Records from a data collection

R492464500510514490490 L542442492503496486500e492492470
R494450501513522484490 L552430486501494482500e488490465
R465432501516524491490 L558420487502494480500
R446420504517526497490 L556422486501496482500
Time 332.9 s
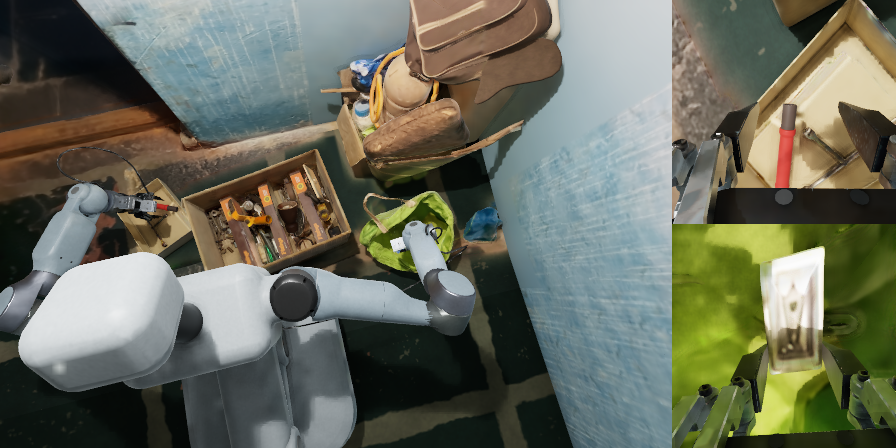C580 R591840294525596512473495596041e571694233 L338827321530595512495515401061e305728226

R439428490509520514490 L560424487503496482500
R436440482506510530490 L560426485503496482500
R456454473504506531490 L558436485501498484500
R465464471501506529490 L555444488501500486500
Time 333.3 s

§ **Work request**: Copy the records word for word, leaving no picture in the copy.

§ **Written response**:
R492464500510514490490 L542442492503496486500e492492470
R494450501513522484490 L552430486501494482500e488490465
R465432501516524491490 L558420487502494480500
R446420504517526497490 L556422486501496482500
Time 332.9 s
C580 R591840294525596512473495596041e571694233 L338827321530595512495515401061e305728226

R439428490509520514490 L560424487503496482500
R436440482506510530490 L560426485503496482500
R456454473504506531490 L558436485501498484500
R465464471501506529490 L555444488501500486500
Time 333.3 s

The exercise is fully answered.